Name Age City State DOB Gender City temp Salary
0 Alam 29 Indore Madhya Pradesh 20-11-1991 Male 35.5 50000
1 Rohit 23 New Delhi Delhi 19-09-1997 Male 39.0 85000
2 Bimla 35 Rohtak Haryana 09-01-1985 Female 39.7 20000
3 Rahul 25 Kolkata West Bengal 19-09-1995 Male 36.5 40000
4 Chaman 32 Chennai Tamil Nadu 12-03-1988 Male 41.1 65000
5 Vivek 38 Gurugram Haryana 22-06-1982 Male 38.9 35000
The first 6 rows (indexed 0 to 5) are returned as output as per expectation.
tail() is similar to head(), and returns the bottom n rows of a dataset. head() and tail() help you get a quick glance at your dataset, and check if data has been read into the DataFrame properly.

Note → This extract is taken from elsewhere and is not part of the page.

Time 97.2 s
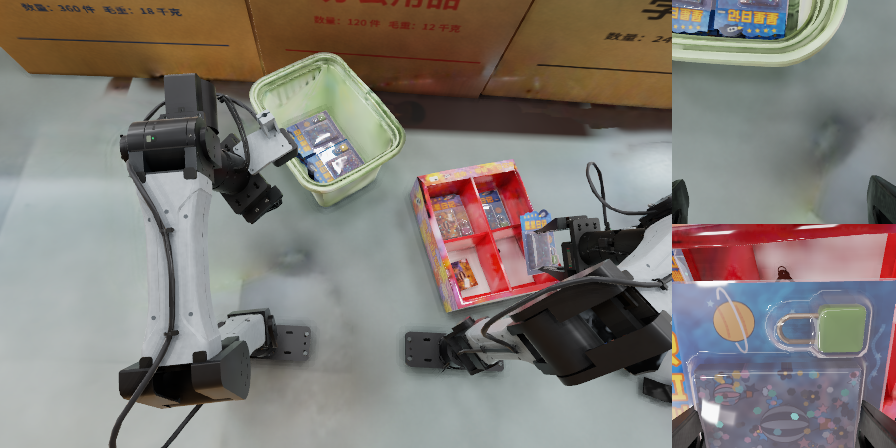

describe() is used to generate descriptive statistics of the data in a Pandas DataFrame or Series. It summarizes central tendency and dispersion of the dataset. describe() helps in getting a quick overview of the dataset.
Age City temp Salary
count 9.000000 8.000000 9.000000
mean 32.000000 38.575000 44444.444444
std 5.894913 1.771803 21360.659582
min 23.000000 35.500000 18000.000000
25% 29.000000 38.300000 35000.000000
50% 32.000000 38.950000 40000.000000
75% 38.000000 39.175000 52000.000000
max 39.000000 41.100000 85000.000000
describe() lists out different descriptive statistical measures for all numerical columns in our dataset. By assigning the include attribute the value ‘all’, we can get the description to include all columns, including those containing categorical information.
memory_usage() returns a Pandas Series having the memory usage of each column (in bytes) in a Pandas DataFrame. By specifying the deep attribute as True, we can get to know the actual space being taken by each column.
Index 80 Name 559 Age 72 City 578 State 584 DOB 603 Gender 553 City temp 72 Salary 72 dtype: int64
The memory usage of each column has been given as output in a Pandas Series. It is important to know the memory usage of a DataFrame, so that you can tackle errors like MemoryError in Python.
astype() is used to cast a Python object to a particular data type. It can be a very helpful function in case your data is not stored in the correct format (data type). For instance, if floating point numbers have somehow been misinterpreted by Python as strings, you can convert them back to floating point numbers with astype(). Or if you want to convert an object datatype to category, you can use astype().
data_1['Gender'] = data_1.Gender.astype('category')
You can verify the change in data type by looking at the data types of all columns in the dataset using the dtypes attribute.
loc[:] helps to access a group of rows and columns in a dataset, a slice of the dataset, as per our requirement. For instance, if we only want the last 2 rows and the first 3 columns of a dataset, we can access them with the help of loc[:]. We can also access rows and columns based on labels instead of row and column number.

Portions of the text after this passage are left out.